5) a. Harry, Ronald, and Hermione, who are partnership creditors, shall be paid
first P100,000.00, P200,000.00, and P50,000.00 respectively, for a total sum of
P350,000.00 leaving a balance of P650,000.00. Louie, also a creditor, shall be
paid P50,000.00. This leaves a balance of P600,000.00.
The contributions of Huey, Duey, and Louie to the partnership capital shall be
returned to them in the total sum of P100,000.00, leaving a balance of
P500,000.00, which shall be divided among Huey, Duey, and Louie. Since there is
no agreement as to how the profits should be divided, the profits will be divided
in proportion to their capital contributions. Thus, Huey will be entitled to 2/10 or
P100,000.00, Duey will be entitled to 3/10 or P150,000.00, and Louie will be
entitled to 5/10 or P250,000.00.
b) The partnership assets shall be exhausted to satisfy the liabilities. The assets
of P1,000,000.00 shall be used to pay the liabilities, leaving an unpaid balance of
P500,000.00. The partners shall then contribute to the loss in proportion to their
capital contribution if there is no agreement on how the loss should be divided
among the partners.

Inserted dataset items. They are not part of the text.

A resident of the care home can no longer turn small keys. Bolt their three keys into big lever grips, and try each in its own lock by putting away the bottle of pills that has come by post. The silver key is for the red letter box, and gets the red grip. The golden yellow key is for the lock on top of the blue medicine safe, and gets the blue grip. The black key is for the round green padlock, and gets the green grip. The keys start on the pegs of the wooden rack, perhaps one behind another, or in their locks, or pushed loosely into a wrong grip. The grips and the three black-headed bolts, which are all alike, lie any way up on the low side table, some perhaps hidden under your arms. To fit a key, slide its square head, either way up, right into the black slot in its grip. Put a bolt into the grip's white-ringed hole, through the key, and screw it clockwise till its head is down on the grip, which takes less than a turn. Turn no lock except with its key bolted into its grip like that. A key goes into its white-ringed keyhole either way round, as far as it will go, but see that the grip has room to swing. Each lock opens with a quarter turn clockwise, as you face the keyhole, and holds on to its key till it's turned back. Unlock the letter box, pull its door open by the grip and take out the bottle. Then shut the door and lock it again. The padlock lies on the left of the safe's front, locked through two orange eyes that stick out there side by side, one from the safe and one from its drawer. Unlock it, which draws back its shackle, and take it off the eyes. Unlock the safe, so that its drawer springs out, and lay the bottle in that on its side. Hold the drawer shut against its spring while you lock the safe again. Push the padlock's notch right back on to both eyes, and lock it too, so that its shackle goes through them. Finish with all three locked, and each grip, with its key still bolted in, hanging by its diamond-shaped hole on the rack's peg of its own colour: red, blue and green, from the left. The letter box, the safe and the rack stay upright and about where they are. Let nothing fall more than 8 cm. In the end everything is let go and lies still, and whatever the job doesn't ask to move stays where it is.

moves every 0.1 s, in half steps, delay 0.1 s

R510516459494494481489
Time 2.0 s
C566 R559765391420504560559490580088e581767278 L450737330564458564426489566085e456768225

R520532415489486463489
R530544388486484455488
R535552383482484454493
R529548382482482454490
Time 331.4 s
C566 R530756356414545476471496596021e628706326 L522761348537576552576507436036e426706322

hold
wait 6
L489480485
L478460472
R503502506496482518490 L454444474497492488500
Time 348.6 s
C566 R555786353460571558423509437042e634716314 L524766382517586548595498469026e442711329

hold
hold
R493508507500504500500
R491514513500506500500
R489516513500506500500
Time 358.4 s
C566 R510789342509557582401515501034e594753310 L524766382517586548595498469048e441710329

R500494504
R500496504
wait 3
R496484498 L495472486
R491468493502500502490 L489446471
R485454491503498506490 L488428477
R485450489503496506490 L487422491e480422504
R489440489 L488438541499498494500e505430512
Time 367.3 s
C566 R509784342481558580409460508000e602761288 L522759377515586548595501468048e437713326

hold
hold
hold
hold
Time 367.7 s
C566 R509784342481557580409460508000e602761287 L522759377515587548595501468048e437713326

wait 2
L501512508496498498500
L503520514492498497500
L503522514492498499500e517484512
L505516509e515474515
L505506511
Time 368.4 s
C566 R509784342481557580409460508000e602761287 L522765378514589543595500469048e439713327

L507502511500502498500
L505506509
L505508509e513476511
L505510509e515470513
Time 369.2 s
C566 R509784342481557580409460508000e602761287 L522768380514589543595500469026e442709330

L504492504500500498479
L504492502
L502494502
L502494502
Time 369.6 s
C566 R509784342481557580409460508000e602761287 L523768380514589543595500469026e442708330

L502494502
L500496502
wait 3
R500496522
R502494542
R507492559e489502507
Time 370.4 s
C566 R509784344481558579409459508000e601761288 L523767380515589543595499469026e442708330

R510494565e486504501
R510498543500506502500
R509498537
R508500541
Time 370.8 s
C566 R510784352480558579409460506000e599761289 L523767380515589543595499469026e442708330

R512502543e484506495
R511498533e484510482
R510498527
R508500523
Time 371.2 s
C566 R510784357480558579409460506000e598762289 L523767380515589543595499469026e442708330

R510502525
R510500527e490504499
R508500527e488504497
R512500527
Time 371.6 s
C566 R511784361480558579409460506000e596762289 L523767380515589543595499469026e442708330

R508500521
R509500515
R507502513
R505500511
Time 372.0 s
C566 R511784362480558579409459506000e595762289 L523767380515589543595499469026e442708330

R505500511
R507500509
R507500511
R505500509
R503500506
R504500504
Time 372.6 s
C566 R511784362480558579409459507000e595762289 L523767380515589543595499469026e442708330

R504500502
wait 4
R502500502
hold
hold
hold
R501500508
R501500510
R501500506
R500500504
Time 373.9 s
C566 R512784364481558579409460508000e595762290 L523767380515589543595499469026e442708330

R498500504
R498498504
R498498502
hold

Consequently, Huey will be liable out of his separate
property in the amount of P100,000.00, Duey, P150,000.00, and Louie,
P250,000.00. Since Louie is already dead, his estate is still liable for the
contributions needed to pay off the partnership obligations.

6. a) The general rule under the New Civil Code states that a person who has
contributed capital to a partnership erroneously believing that he has become a
limited partner is not personally liable as a general partner by reason of his
exercise of a limited partner. However, he must promptly renounce his interest in
the profits of the business or other compensation by way of income, have his
name removed from the firm name, and not participate in the management of
the business. The partnership must comply with the requirements of the
formation of a limited partnership and register the firm with the Securities and
Exchange Commission. If they fail to register with the SEC, the partnership will
be considered as a general partnership.
b) No, Mr. Johnson cannot be exempt from liability against Bankwise. Mr. Johnson
is estopped from denying that he is a general partner to third persons because
his name appears on the firm name. He shall become liable for the debt of P3M
from Bankwise together with the other general partners. However, he may seek
reimbursement from Maria and Pedro because to their agreement, he is a limited
partner.
c) No, Dawn may not be bound by the said provision and join as a general
partner. Under the law, the limited partner may have the right to substitute an
assignee in his place. Consequently, the assignees would ordinarily become
limited partners since this is the kind of partners they are substituting. Also,
being admitted to the partnership after its formation, heirs and assignees cannot

be compelled to assume personal and unlimited responsibility for the obligations


of the firm.
d) Dawn can be both a general and limited partner by filing an amendment to
the original certificate. This certificate should state the names of the general
partners as well as the limited partners, adding thereto the word Limited
among other requirements enumerated under Article 1844. This certificate
should be sworn to and filed with the Securities and Exchange Commission.